II. CHRISTIAN NURTURE furnishes us with another reason for expecting the salvation of our children. “Train up a child,” &c.
III. WE MAY FOUND OUR HOPES UPON GOD’S FAITHFULNESS AS A PRAYER-HEARING GOD. Let us not despair if the answer to prayer be long delayed. The Rev. Mr. Grimshaw, rector of Haworth, had but one son, and he did not follow his father’s footsteps. After his father’s death, he was heard to say, in his maudlin drunkenness, when riding, “This horse once carried a saint; now it carries a devil.” Yet, hopeless as this case seemed, he became a true penitent, and one of his deathbed sayings was, “How astonished my father will be to see me in heaven!” (Evangelical Advocate.)
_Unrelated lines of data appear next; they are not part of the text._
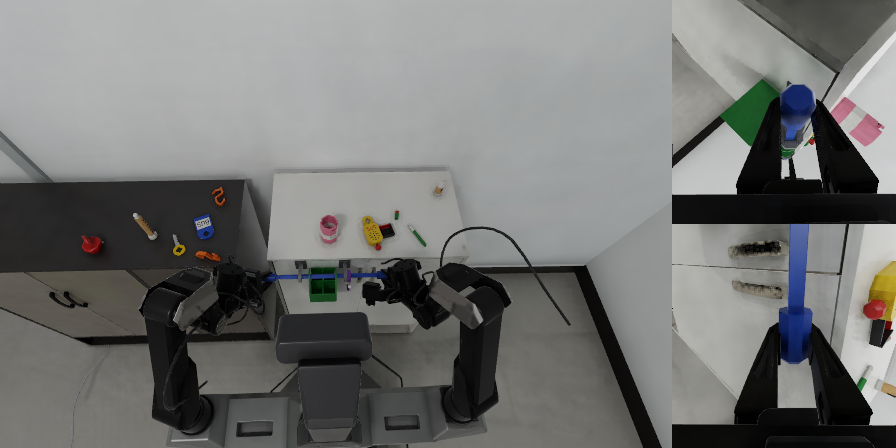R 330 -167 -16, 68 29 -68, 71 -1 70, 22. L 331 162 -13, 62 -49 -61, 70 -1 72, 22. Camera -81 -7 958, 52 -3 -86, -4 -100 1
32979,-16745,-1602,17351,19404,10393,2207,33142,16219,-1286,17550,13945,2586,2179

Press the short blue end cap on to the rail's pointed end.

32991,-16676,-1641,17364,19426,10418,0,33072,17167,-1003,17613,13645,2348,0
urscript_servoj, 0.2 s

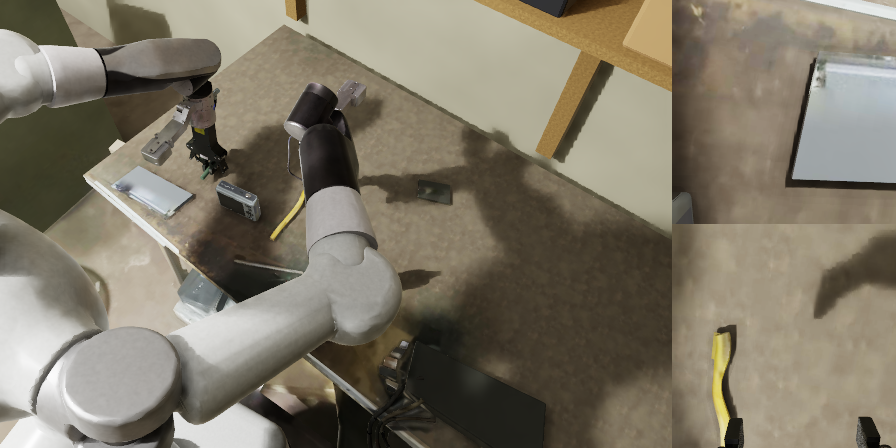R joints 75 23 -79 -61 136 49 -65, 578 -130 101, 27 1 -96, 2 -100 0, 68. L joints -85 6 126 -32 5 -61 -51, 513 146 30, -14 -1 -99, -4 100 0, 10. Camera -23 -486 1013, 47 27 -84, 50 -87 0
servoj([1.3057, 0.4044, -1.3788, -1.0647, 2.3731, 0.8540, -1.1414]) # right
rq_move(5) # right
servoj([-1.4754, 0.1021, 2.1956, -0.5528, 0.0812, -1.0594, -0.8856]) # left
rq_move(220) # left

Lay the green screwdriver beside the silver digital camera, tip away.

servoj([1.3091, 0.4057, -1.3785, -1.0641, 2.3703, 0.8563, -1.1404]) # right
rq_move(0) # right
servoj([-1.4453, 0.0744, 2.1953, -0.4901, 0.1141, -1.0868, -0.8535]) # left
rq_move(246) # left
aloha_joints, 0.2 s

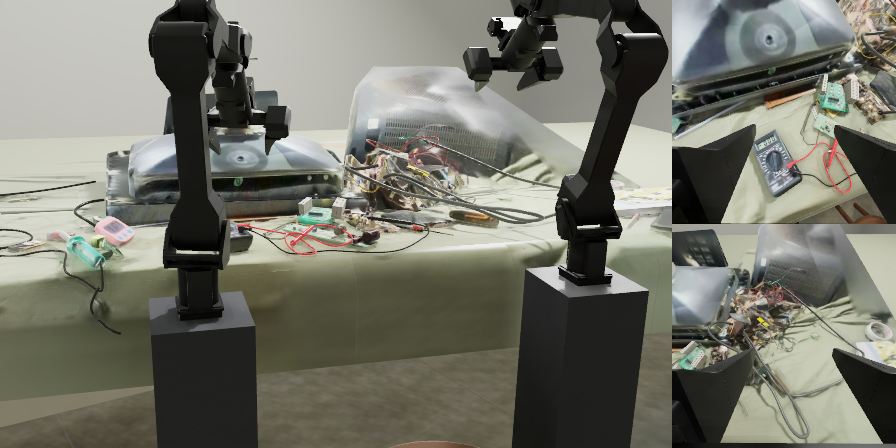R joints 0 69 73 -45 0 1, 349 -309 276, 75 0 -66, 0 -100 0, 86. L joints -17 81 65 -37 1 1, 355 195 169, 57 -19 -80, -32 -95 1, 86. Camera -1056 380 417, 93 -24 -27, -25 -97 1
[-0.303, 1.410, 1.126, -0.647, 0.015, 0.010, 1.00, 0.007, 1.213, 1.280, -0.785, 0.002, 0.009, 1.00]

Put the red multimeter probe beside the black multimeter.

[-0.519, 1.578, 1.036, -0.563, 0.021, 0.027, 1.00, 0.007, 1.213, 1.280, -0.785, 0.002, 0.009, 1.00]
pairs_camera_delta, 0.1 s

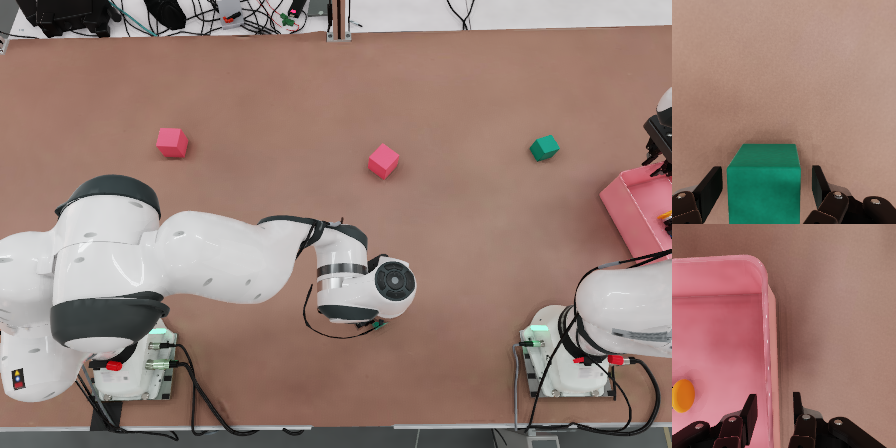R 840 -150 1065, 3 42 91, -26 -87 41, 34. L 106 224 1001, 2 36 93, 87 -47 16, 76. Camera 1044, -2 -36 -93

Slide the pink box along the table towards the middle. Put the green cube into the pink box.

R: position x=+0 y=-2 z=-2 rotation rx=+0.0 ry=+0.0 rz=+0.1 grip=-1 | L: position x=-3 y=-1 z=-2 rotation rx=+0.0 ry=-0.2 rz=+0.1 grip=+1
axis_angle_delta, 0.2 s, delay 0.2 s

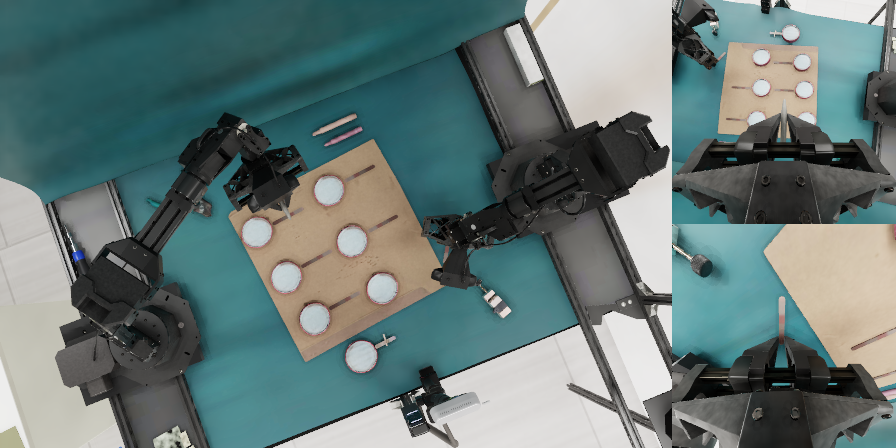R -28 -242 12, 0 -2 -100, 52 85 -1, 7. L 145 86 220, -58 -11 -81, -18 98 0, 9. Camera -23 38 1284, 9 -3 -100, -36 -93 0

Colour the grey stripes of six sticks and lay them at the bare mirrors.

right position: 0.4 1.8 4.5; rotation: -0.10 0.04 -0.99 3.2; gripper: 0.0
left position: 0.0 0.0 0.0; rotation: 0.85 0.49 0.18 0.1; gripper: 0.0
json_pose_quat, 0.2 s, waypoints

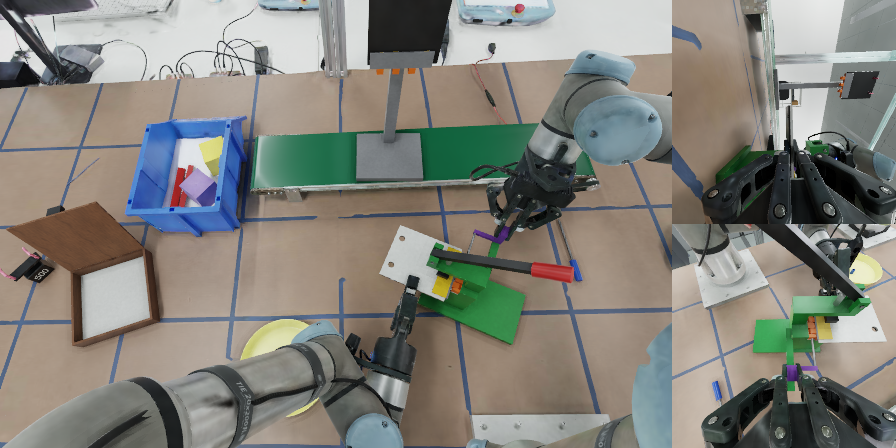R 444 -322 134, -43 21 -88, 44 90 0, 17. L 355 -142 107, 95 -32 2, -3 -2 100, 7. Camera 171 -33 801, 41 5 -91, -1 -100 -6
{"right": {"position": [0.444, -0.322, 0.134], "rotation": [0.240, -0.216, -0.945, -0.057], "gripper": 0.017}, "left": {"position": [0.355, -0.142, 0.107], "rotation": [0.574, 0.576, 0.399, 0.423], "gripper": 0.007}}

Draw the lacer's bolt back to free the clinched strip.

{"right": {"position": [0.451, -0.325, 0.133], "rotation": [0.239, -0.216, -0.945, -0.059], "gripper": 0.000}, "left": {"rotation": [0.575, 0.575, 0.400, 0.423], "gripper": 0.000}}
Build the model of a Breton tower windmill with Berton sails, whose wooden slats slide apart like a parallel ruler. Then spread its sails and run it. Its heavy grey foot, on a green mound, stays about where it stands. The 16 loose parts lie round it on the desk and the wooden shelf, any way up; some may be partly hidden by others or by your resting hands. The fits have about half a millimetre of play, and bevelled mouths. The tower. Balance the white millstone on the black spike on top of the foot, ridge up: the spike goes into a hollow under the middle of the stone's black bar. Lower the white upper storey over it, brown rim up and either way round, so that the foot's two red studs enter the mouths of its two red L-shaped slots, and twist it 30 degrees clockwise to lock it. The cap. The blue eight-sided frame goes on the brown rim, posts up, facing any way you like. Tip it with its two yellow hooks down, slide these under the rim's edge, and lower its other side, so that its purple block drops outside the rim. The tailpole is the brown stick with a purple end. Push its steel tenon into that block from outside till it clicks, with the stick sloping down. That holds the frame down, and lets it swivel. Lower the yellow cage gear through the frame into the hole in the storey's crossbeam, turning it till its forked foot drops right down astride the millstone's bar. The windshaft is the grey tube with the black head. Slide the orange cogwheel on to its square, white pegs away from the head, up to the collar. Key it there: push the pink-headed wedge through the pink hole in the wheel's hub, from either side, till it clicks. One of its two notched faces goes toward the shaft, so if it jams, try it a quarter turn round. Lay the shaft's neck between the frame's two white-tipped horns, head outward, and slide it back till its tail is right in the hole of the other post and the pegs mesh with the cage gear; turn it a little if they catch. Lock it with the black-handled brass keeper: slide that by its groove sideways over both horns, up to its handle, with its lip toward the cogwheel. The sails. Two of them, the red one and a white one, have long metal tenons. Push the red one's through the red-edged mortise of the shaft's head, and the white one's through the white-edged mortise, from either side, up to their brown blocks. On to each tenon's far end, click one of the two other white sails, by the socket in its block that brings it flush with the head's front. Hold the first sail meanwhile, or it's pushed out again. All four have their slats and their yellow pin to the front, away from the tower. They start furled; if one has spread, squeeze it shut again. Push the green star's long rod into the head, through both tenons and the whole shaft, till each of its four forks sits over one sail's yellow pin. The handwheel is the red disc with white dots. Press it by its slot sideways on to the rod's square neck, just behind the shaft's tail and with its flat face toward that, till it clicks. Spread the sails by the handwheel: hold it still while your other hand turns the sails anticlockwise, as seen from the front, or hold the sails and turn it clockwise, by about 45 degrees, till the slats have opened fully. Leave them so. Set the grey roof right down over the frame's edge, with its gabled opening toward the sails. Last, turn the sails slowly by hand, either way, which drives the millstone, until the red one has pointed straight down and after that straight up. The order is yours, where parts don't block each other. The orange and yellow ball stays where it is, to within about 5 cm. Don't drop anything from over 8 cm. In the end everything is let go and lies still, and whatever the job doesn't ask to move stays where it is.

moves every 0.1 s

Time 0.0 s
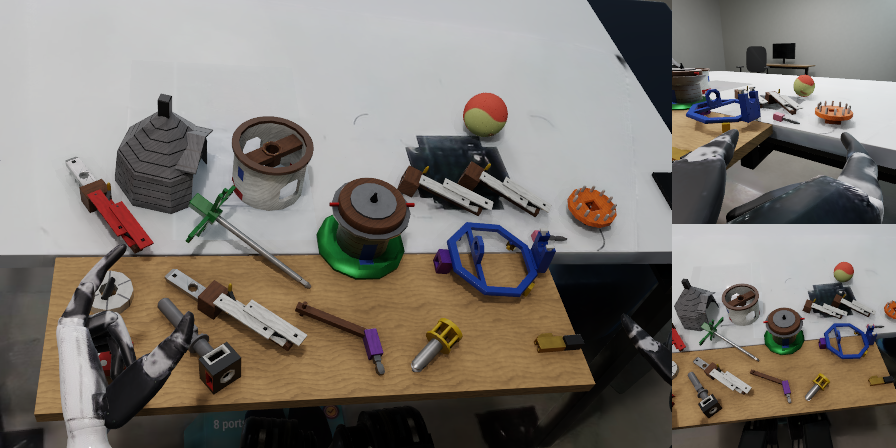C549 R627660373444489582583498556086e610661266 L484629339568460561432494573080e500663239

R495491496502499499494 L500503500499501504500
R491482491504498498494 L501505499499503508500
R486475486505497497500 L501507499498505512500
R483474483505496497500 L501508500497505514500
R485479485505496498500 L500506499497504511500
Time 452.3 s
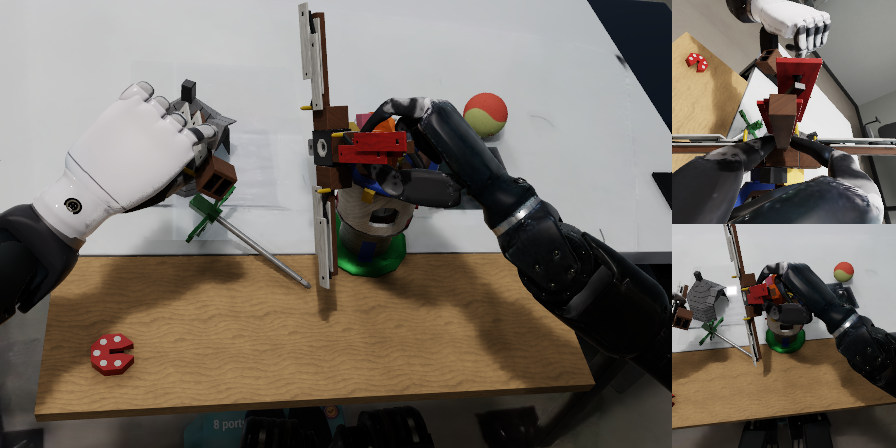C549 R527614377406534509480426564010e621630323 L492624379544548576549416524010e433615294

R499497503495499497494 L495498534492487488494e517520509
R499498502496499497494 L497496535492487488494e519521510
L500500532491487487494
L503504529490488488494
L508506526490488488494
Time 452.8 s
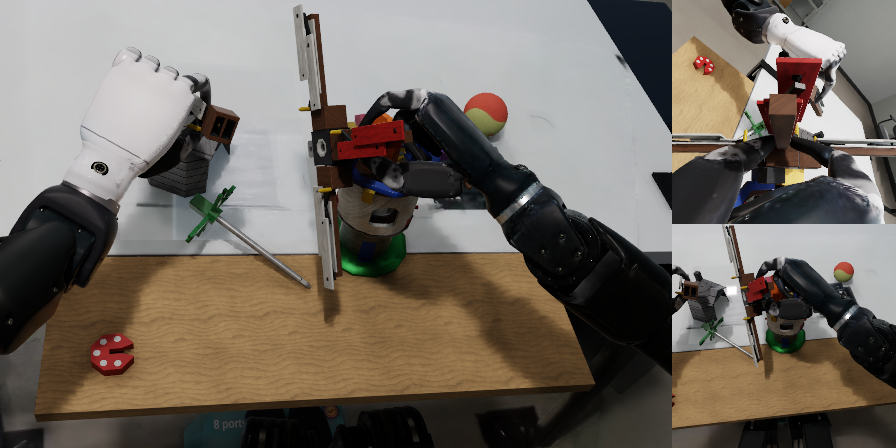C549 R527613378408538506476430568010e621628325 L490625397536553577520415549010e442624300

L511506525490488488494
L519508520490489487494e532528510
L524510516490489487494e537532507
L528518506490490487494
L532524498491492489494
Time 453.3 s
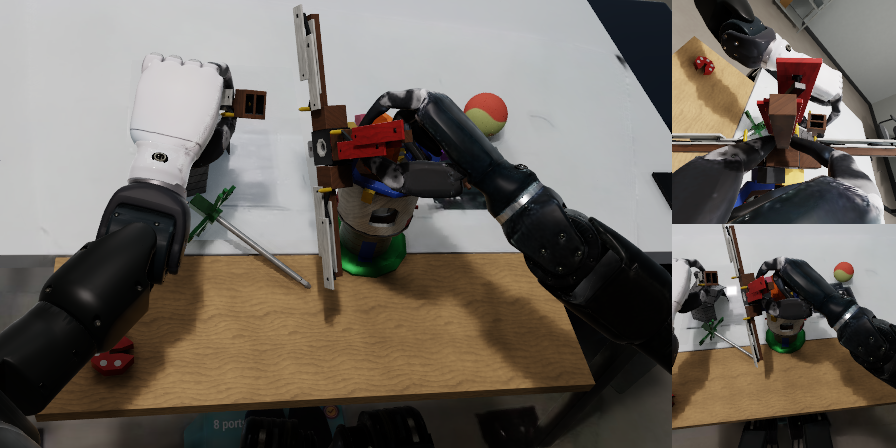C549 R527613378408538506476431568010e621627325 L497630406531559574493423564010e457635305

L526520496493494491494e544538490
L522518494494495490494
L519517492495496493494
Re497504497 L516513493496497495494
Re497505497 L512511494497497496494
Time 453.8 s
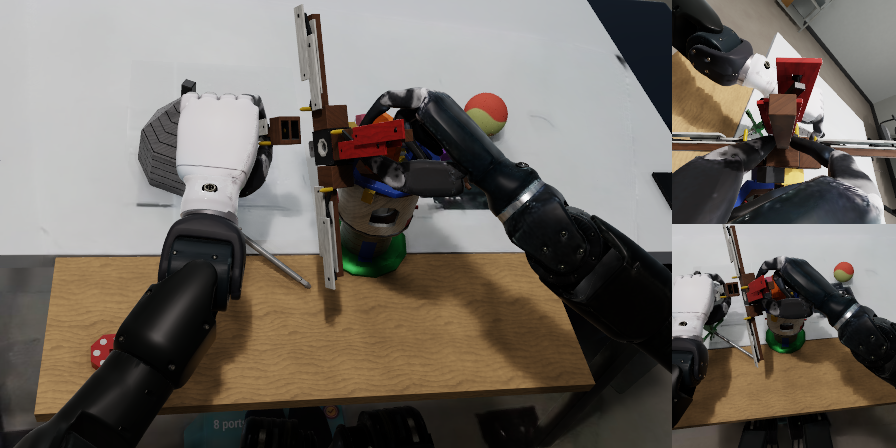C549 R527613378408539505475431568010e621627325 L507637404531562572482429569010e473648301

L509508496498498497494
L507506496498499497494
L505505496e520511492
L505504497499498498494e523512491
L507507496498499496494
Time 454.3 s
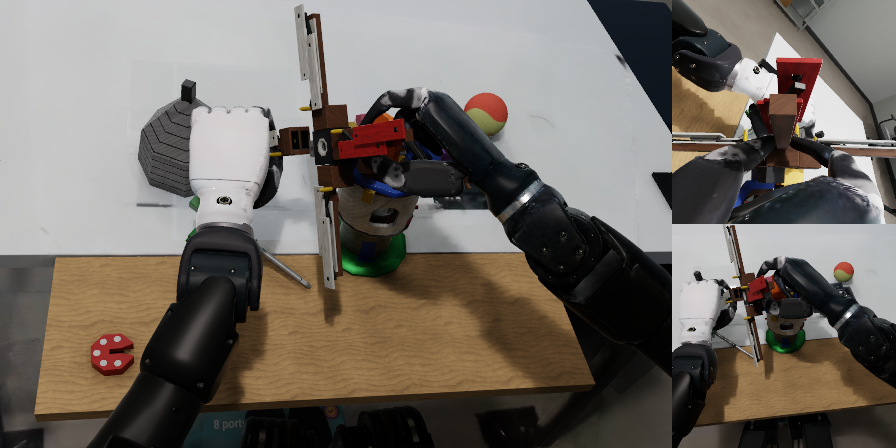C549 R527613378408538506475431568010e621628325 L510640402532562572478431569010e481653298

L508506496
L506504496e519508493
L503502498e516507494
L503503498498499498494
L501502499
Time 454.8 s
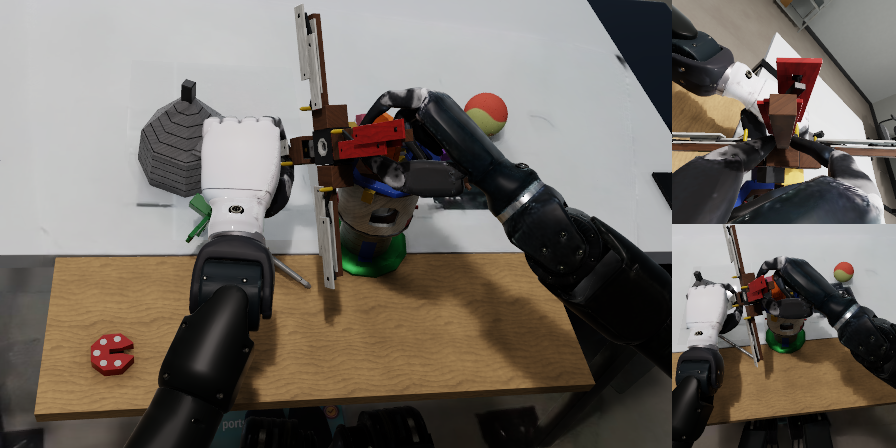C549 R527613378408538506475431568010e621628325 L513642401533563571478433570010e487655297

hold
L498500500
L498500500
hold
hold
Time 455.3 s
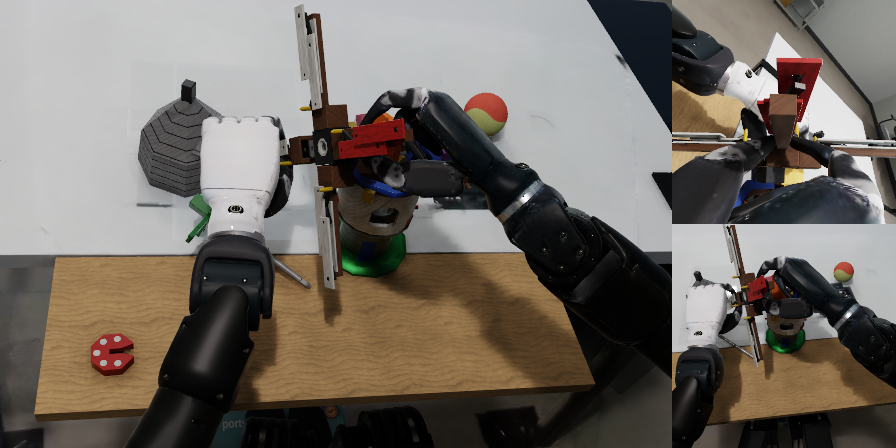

Christian home environment:
There have been few of the great teachers of Christendom who have not derived their deepest convictions from the impressions made by their earliest domestic environment. (J. Stalker, D. D.)
The value of young life:
The nation of the future rests upon the cradles of to-day. The young life in any institution is that which repairs its defects, enlarges its usefulness, and stimulates its charities. The young life, in any family, is the influence which suns the path of age, invigorates exertion, and quickens the growth of the virtues. Where would the valour and vigour of the country be if deprived of the support of young life? Disraeli says that almost everything that is great has been done by youth; and the history of heroes is the history of youth. In the vegetable world the mission and influence of the young life is not less plain than powerful. According to Louis Figuier, the bud must be considered as a fundamental element in the plant, which, without it, would soon perish. It is the bud which year by year repairs the losses, supplies the flowers, the leaves, the branches which nave disappeared. Through its means the plant increases in growth. Through it its existence is prolonged. The bud is the true renovator of the vegetable world. Therefore these buds are everywhere--on the roots, the leaves, and sometimes even on the flowers, for Nature never loses sight of the phenomena essential to organic life--namely, the production of new beings. (Scientific Illustrations and Symbols.)
Child-piety:
A Christian gentleman’s little son, just before he died, said to his father: “When I get to heaven, I shall go up to Jesus and say, ‘Jesus, I know You; my papa told me about You.’” (T. Champness.)
A Christian childhood:
Rev. F. B. Meyer was asked: “How did you find Christ?” This is his written reply: “I do not remember when first I became a Christian. The love of God came over me as the dawn over a summer sky; and it was only in after years that I realised what God had done for me in those early days. My mother and father were godly people. They expected me to be a Christian, and at my mother’s knee I said my morning and evening prayers. It is to their prayer and faith and unremitting care that I owe everything.”
God’s blessing on the offspring of His people
Speaking of the way in which his mother received him when he informed her that he had decided to leave the railway office and become a minister, the Rev. John M’Neill said: “Taking my face between her hands, she drew it close to her own and said, ‘John, I meant you for that before I ever saw your face.’ I knew then, what I had never guessed before, that I owe my conversion and my ministry to my mother’s prayer.” (Presbyterian.)